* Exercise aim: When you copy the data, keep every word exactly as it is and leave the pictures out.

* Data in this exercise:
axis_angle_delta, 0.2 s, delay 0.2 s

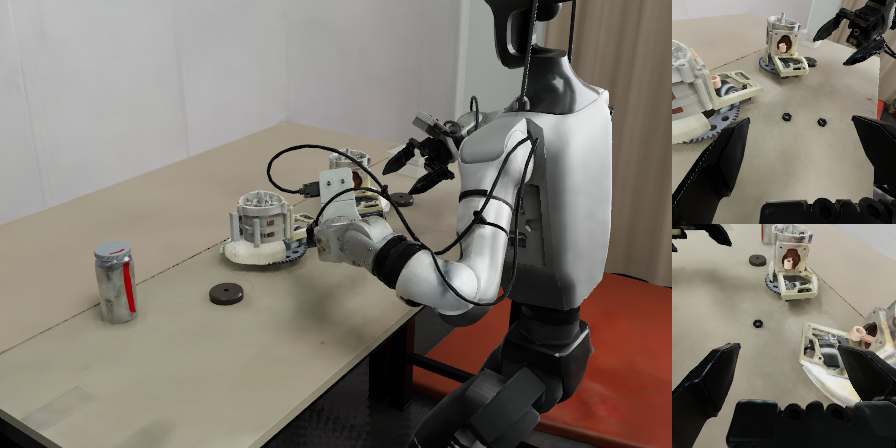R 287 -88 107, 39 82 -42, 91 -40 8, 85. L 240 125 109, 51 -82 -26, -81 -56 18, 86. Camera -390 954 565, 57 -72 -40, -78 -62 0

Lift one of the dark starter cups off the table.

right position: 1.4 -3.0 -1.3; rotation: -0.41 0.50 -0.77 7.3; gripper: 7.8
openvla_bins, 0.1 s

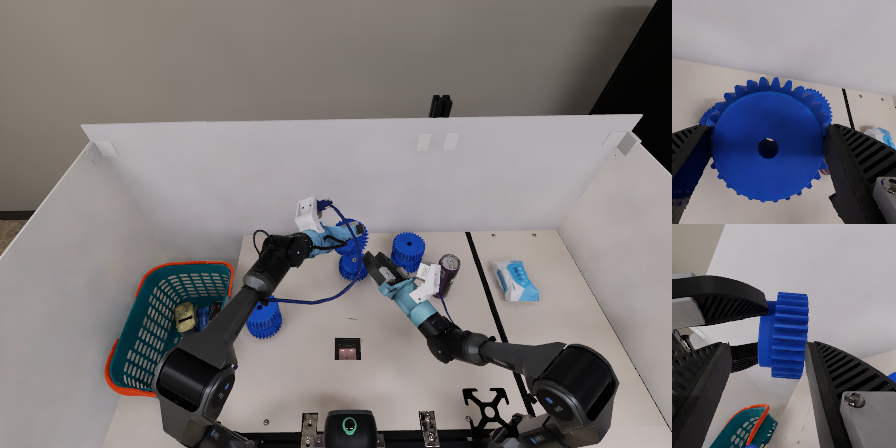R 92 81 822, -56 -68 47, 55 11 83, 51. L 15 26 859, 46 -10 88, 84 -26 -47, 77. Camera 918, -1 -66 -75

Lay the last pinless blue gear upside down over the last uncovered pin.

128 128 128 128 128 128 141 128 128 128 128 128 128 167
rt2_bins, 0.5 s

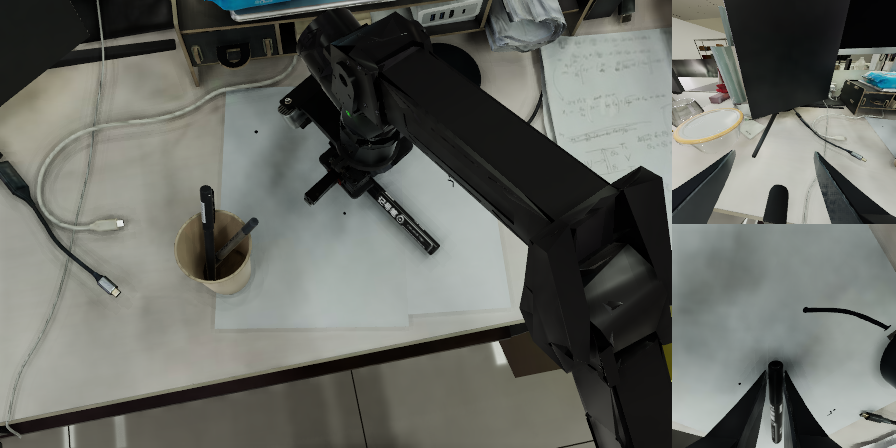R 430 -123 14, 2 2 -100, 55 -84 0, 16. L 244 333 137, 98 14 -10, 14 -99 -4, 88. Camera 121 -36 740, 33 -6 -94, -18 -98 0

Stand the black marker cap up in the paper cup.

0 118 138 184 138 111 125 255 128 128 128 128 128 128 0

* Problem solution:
axis_angle_delta, 0.2 s, delay 0.2 s

R 287 -88 107, 39 82 -42, 91 -40 8, 85. L 240 125 109, 51 -82 -26, -81 -56 18, 86. Camera -390 954 565, 57 -72 -40, -78 -62 0

Lift one of the dark starter cups off the table.

right position: 1.4 -3.0 -1.3; rotation: -0.41 0.50 -0.77 7.3; gripper: 7.8
openvla_bins, 0.1 s

R 92 81 822, -56 -68 47, 55 11 83, 51. L 15 26 859, 46 -10 88, 84 -26 -47, 77. Camera 918, -1 -66 -75

Lay the last pinless blue gear upside down over the last uncovered pin.

128 128 128 128 128 128 141 128 128 128 128 128 128 167
rt2_bins, 0.5 s

R 430 -123 14, 2 2 -100, 55 -84 0, 16. L 244 333 137, 98 14 -10, 14 -99 -4, 88. Camera 121 -36 740, 33 -6 -94, -18 -98 0

Stand the black marker cap up in the paper cup.

0 118 138 184 138 111 125 255 128 128 128 128 128 128 0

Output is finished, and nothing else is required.